В основу «Случая в Виши» легла история, рассказанная мне моим другом, бывшим врачом-психоаналитиком, доктором Рудольфом Лоуэнштейном, который сам скрывался в Виши до того, как нацисты открыто оккупировали страну. Однако от его рассказа осталась в памяти лишь сюжетная канва: врача-еврея с фальшивыми документами спасает совершенно незнакомый ему человек. Не будучи евреем, он занимает его место в очереди по проверке документов у тех, кого подозревают в том, что они не французы, а евреи. Мужчин проверяли на обрезание.
Другим поводом для написания пьесы послужило общение с давним другом Инги, князем Йозефом фон Шварценбергом, старшим из оставшихся в живых представителей древнего австрийского аристократического рода, который «отклонил» предложение нацистов о сотрудничестве с ними и дорого поплатился за это во время войны. Он послужил прообразом князя фон Берга, который спасает обреченного на гибель врача-психоаналитика, отдавая ему свой пропуск. Это не было романтической идеализацией, ибо в абсурдном на первый взгляд поведении Йозефа фон Шварценберга скрывалась своя логика. Он воплощал неприятие самого духа фашизма, который является не чем иным, как выражением вульгарности в ее наихудших проявлениях. Это был элегантный высокий холостяк, который жил в пожизненно предоставленном ему австрийским правительством крыле родового дворца Шварценбергов. Заглядевшись в окно, Йозеф мог созерцать массивный, в пять этажей, мраморный советский памятник русскому солдату, а в это время последний из оставшихся во дворце слуг, ворча и шаркая по паркету ногами, подавал ему в белых перчатках совершенно несъедобное спагетти.

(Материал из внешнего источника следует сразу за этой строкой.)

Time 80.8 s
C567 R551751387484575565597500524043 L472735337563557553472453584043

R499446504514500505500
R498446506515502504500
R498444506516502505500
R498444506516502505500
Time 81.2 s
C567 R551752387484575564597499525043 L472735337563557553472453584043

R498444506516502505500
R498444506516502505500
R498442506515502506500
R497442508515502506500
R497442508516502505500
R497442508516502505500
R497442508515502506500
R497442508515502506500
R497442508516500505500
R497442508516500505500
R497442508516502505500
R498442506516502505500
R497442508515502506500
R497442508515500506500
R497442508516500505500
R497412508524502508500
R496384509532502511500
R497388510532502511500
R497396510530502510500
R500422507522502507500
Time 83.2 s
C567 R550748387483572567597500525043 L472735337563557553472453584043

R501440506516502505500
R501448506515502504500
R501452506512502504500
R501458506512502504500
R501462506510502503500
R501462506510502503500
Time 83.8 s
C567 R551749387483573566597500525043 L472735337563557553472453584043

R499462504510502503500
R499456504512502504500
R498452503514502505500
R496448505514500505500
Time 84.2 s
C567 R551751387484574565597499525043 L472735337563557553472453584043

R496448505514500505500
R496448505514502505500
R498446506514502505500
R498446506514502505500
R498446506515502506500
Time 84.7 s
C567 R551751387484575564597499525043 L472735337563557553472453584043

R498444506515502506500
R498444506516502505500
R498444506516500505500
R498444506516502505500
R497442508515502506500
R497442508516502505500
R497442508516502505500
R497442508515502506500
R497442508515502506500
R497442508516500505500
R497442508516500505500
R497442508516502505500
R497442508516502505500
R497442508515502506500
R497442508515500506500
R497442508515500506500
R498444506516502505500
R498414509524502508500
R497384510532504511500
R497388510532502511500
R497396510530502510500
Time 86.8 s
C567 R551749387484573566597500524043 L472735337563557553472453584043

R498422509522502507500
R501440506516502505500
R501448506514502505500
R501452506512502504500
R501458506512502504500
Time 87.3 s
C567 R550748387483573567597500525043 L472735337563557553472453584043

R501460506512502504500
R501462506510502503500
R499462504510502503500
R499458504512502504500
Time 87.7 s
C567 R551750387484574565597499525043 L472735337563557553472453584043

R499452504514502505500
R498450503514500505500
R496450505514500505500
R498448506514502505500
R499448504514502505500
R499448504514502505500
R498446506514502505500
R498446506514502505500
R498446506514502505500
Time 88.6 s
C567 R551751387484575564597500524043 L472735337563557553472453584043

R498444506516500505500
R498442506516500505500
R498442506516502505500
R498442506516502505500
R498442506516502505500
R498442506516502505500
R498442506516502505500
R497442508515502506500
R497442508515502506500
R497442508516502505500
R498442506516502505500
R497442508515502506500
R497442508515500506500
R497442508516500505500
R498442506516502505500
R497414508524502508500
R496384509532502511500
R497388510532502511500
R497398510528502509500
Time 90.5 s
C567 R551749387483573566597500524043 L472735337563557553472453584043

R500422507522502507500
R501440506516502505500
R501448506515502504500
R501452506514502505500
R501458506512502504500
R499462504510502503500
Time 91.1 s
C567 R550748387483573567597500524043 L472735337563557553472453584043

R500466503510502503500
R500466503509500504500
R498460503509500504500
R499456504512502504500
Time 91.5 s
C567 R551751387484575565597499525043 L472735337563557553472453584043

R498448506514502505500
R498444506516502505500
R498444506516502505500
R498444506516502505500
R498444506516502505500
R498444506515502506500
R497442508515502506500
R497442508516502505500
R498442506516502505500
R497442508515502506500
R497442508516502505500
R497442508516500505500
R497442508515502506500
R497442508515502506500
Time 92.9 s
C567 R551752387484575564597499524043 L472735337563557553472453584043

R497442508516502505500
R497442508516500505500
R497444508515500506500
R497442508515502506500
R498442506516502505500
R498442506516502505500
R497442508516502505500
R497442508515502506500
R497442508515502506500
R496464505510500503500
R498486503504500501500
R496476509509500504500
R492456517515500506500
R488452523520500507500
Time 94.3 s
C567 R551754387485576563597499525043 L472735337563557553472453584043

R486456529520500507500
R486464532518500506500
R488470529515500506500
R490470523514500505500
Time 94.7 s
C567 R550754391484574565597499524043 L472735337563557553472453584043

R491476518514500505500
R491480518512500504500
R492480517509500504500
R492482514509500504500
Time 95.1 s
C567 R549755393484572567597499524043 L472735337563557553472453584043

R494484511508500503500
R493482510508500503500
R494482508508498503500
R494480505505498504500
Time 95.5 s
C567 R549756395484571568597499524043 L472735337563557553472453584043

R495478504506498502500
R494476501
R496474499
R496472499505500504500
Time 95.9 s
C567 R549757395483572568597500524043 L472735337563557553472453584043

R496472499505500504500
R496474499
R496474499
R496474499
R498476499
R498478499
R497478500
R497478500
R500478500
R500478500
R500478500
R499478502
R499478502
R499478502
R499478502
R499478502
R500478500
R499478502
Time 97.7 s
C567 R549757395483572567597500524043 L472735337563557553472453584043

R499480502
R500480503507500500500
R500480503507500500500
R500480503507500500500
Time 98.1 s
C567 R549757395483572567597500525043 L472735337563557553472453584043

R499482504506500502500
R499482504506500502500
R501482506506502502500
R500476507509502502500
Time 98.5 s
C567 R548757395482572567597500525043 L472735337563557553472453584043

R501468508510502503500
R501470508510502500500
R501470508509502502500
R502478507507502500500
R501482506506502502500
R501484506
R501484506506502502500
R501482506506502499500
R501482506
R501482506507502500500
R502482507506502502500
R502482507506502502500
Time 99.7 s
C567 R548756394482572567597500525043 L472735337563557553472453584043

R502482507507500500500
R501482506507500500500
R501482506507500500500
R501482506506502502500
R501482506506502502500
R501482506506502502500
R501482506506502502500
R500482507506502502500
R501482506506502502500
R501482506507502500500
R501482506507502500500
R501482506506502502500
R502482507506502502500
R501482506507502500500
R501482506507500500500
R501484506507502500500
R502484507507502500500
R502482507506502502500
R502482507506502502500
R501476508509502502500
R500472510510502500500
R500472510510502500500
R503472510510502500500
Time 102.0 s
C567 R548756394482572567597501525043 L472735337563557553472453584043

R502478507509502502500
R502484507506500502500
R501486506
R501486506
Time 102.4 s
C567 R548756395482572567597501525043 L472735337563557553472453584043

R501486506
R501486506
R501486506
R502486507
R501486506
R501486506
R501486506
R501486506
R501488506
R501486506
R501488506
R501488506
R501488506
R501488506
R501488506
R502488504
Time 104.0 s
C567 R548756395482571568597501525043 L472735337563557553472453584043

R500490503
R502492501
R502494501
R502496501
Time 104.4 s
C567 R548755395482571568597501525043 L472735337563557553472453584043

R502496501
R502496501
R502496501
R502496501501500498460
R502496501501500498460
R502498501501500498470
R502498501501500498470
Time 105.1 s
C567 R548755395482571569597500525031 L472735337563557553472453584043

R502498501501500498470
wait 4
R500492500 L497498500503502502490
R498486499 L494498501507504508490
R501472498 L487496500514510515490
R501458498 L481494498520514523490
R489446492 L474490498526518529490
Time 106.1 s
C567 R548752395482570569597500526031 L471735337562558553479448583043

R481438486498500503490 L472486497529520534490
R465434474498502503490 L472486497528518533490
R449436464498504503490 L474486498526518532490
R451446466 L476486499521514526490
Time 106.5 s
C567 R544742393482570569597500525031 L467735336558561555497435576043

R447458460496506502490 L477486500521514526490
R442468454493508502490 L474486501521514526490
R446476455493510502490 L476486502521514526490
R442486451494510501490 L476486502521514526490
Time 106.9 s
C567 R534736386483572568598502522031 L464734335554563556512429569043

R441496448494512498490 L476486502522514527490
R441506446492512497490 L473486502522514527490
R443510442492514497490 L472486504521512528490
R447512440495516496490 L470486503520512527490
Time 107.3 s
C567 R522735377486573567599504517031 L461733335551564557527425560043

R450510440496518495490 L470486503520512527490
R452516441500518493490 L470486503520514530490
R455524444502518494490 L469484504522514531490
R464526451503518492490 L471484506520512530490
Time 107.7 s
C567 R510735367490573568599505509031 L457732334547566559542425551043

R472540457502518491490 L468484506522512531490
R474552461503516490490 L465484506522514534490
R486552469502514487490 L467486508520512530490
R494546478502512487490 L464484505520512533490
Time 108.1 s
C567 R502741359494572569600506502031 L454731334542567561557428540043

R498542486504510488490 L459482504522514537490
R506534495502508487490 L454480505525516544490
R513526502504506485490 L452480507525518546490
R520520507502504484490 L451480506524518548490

Субсидируя струнные квартеты и занимая деньги на бензин для своего «пежо», он производил впечатление удивительно цельного и культурного человека, всем своим существованием утверждая, что есть люди, которых невозможно заставить отказаться от самих себя. Слушая на старом проигрывателе сонату Моцарта, он вдруг начинал учащенно дышать, и рука восторженно взлетала в воздух. Отправляясь к обедне с орденом Золотого руна на шее, врученным самим папой, он потом заходил к Ингиной матери, чтобы съесть у нее тарелку риса, который никто, по его словам, не умел готовить так, как она, а затем отправлялся на спиритический сеанс к Арнольду Кайсерлингу, идеями которого бесконечно увлекался, хотя как католик не верил в них. Отказавшись поддержать своим именем авторитет нацизма, он, не допуская иного, никогда не говорил об этом, полагая, что не сделал ничего из ряда вон выходящего. Тот факт, что во время войны ему пришлось во Франции заниматься ручным трудом, едва ли воспринимался им как наказание. Житейская мудрость уживалась в этом человеке с глубокой, граничащей с наивностью порядочностью, которой мог обладать только тот, чьи молодые годы были надежно защищены. Твердость его устоев была своеобразным мерилом испорченности мира.